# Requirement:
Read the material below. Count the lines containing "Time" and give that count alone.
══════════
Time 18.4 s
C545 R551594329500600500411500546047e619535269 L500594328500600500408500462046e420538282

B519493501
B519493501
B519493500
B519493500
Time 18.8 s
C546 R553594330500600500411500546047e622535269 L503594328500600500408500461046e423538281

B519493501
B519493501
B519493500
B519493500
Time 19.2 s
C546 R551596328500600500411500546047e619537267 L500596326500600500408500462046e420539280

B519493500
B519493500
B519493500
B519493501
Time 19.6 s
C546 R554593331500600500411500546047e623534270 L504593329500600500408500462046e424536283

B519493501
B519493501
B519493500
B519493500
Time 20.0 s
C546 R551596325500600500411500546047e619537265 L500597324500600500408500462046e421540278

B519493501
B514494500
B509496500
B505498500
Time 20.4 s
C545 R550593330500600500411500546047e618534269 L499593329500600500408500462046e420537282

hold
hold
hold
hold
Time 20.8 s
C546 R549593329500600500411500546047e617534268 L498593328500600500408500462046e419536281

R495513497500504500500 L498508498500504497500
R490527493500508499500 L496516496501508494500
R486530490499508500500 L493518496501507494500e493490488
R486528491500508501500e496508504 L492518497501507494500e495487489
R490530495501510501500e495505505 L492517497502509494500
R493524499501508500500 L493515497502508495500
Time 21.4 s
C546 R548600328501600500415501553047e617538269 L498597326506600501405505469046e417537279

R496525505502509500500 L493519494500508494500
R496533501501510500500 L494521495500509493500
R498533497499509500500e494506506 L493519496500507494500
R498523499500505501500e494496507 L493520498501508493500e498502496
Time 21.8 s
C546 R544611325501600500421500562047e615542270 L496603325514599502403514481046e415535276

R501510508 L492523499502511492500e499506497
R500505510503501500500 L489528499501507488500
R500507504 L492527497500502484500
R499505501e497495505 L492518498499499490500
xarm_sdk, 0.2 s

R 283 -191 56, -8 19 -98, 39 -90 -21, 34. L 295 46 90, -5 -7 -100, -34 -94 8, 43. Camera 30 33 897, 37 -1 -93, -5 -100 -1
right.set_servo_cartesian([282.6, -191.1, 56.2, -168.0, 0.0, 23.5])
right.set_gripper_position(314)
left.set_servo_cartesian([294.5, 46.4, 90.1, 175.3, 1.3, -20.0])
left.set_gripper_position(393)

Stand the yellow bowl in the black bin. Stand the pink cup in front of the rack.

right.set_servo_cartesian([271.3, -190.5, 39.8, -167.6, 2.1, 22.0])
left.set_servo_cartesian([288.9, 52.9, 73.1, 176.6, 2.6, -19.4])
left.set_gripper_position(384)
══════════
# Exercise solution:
9